In 1949, Sir Henry Cohen, Lord of Birkenhead, delivered an address to the Royal College of Surgeons in London on the surgical approaches to hypoglycemia and hyperinsulinism. In that address, while discussing the advisability of total pancreatectomy for the treatment of these disorders, the chair of medicine at the University of Liverpool stated, “the feasibility of an operation is not the best indication for its performance.”
While advice like that could be applied to many clinical initiatives that have been carried out in the last half century, a recent American College of Cardiology meeting presentation on the ablation of electrical pathways in the left atrium to prevent atrial fibrillation brought this quote to mind. Although ablation therapy is a long way from becoming a certainty, the attempts to prevent atrial fibrillation with this technique are currently quite the rage among electrophysiologists.

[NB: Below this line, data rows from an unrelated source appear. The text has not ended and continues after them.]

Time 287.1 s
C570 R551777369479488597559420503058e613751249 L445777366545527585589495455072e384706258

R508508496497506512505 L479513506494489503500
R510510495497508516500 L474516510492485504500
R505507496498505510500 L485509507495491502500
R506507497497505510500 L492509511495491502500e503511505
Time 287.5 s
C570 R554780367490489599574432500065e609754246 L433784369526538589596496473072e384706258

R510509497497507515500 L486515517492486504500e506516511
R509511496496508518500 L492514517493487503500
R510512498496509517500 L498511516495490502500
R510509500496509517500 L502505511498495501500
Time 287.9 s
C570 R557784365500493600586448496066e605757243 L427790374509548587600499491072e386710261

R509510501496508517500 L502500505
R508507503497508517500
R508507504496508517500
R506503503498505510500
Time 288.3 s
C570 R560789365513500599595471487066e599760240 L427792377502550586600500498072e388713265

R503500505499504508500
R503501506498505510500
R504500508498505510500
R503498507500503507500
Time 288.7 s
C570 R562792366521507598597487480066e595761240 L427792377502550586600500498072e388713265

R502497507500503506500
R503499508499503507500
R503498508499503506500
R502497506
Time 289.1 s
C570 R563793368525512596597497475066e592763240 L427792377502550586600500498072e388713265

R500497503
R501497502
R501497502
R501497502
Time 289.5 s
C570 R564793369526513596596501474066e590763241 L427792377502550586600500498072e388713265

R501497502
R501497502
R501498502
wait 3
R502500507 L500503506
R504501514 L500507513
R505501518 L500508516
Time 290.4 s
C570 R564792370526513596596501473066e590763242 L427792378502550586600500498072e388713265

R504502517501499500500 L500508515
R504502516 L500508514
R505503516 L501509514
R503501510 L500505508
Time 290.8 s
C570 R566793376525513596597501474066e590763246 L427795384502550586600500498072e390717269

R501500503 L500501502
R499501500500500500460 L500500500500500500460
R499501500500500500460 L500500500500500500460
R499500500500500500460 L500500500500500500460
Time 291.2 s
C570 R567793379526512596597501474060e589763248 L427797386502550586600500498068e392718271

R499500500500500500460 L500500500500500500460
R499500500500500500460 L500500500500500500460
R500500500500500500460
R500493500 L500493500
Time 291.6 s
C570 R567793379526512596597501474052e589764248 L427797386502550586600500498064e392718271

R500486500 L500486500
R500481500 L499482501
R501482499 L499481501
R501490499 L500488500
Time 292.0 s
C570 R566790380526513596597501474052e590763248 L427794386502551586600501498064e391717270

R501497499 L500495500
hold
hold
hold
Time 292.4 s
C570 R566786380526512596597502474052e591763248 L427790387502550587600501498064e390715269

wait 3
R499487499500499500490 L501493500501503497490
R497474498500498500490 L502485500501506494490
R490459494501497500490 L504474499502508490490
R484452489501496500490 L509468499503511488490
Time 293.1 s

The trench warfare being carried out in the left atrium as we attempt to prevent atrial fibrillation has captured the imagination of the electrophysiology community. It is proposed that the scarred and “debulked” left atrium will be more likely to maintain normal sinus rhythm and will be a less fertile ground for thrombi formation. Whether either of these proposals can be proved remains to be seen.
Atrial fibrillation has become a clinical problem of increasing importance as our population ages. The risks associated with atrial fibrillation lie primarily as a source of systemic emboli, particularly to the brain. Although some patients may experience cardiac symptoms as a result of chronic atrial fibrillation, most patients tolerate it very well.
The Atrial Fibrillation Follow-Up Investigation of Rhythm Management (AFFIRM) study clearly showed that there was little to be gained in regard to morbidity and mortality with the establishment of normal sinus rhythm using antiarrhythmic drugs. The major test of efficacy of therapy in atrial fibrillation is the prevention of stroke.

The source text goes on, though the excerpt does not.